Tanaman ini memiliki penyebaran yang sangat luas dari pinggir pantai sampai dataran tinggi,
karena inilah nepenthes dibagi dalam dua jenis yaitu jenis dataran tinggi dan jenis dataran
rendah, walau kebanyakan spesies tumbuh di dataran tinggi. Spesies yang tercatat tumbuh
di ketinggian paling tinggi adalah N. lamii yaitu di ketinggian 3,520 m.
Kebanyakan spesies tumbuh di tempat dengan kelembaban tinggi dan cahaya dengan tingkat
menengah hingga tinggi. Beberapa spesies seperti N. ampullaria tumbuh di tempat yang
teduh dengan tidak terlalu banyak cahaya, sedangkan N. mirabilis tumbuh ditempat yang
terbuka dengan cahaya yang berlimpah. Tanah tempat tumbuh nepenthes biasanya miskin
hara dan asam. Beberapa spesies tumbuh di tempat yang sangat beracun bagi tanaman lain
seperti N. rajah yang tumbuh pada tanah dengan kandungan logam berat dan N.
albomarginata yang tumbuh pada pantai berpasir di zona yang terkena siraman air laut,
beberapa spesies tumbuh epifit seperti N. inermis yang tumbuh tanpa bersentuhan dengan
tanah.
CENDANA
Cendana, atau cendana wangi, merupakan pohon penghasil kayu cendana dan minyak cendana.
Kayunya digunakan sebagai rempah-rempah, bahan dupa, aromaterapi, campuran parfum, serta
sangkur keris (warangka). Kayu yang baik bisa menyimpan aromanya selama berabad-abad.
Konon di Sri Lanka kayu ini digunakan untuk membalsam jenazah putri-putri raja sejak abad ke9. Di Indonesia, kayu ini banyak ditemukan di Nusa Tenggara Timur, khususnya di Pulau Timor,
meskipun sekarang ditemukan pula di Pulau Jawa dan pulau-pulau Nusa Tenggara lainnya.

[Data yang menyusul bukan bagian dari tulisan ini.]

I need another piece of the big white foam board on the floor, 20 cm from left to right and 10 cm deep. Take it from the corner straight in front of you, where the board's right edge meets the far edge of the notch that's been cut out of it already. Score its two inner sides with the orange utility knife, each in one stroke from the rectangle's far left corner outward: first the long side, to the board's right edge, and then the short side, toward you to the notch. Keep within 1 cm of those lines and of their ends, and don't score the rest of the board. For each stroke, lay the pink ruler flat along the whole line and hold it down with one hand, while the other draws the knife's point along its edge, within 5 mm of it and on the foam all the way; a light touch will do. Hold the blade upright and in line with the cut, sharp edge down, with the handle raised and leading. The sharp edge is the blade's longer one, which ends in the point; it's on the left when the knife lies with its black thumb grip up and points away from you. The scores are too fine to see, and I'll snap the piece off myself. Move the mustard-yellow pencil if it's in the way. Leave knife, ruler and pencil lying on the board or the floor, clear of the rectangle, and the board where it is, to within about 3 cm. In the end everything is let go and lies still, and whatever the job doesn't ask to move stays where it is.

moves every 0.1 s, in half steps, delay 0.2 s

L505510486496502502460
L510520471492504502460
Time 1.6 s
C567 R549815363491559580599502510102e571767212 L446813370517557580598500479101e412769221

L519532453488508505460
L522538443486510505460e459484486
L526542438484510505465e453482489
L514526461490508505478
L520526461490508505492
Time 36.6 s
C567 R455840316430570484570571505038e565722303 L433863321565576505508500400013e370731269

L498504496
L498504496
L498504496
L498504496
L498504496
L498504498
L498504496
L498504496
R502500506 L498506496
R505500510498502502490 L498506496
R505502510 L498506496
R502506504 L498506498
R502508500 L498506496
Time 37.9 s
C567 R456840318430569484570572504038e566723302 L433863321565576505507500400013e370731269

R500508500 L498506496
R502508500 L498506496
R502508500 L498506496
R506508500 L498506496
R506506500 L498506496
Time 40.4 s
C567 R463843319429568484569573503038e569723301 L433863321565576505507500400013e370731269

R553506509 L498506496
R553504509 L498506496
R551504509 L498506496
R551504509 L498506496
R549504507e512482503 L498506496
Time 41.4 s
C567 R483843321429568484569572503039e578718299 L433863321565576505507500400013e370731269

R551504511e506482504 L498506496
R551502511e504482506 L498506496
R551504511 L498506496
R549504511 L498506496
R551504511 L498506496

Cendana adalah tumbuhan parasit pada awal kehidupannya. Kecambahnya memerlukan pohon
inang untuk mendukung pertumbuhannya, karena perakarannya sendiri tidak sanggup
mendukung kehidupannya. Karena prasyarat inilah cendana sukar dikembangbiakkan atau
dibudidayakan.[2]
Kayu cendana wangi (Santalum album) kini sangat langka dan harganya sangat mahal. Kayu
yang berasal dari daerah Mysoram di India selatan biasanya dianggap yang paling bagus
kualitasnya. Di Indonesia, kayu cendana dari Timor juga sangat dihargai. Sebagai gantinya
sejumlah pakar aromaterapi dan parfum menggunakan kayu cendana jenggi (Santalum
spicatum). Kedua jenis kayu ini berbeda konsentrasi bahan kimia yang dikandungnya, dan oleh
karena itu kadar harumnya pun berbeda.
Kayu cendana dianggap sebagai obat alternatif untuk membawa orang lebih dekat kepada Tuhan.
Minyak dasar kayu cendana, yang sangat mahal dalam bentuknya yang murni, digunakan
terutama untuk penyembuhan cara Ayurveda, dan untuk menghilangkan rasa cemas.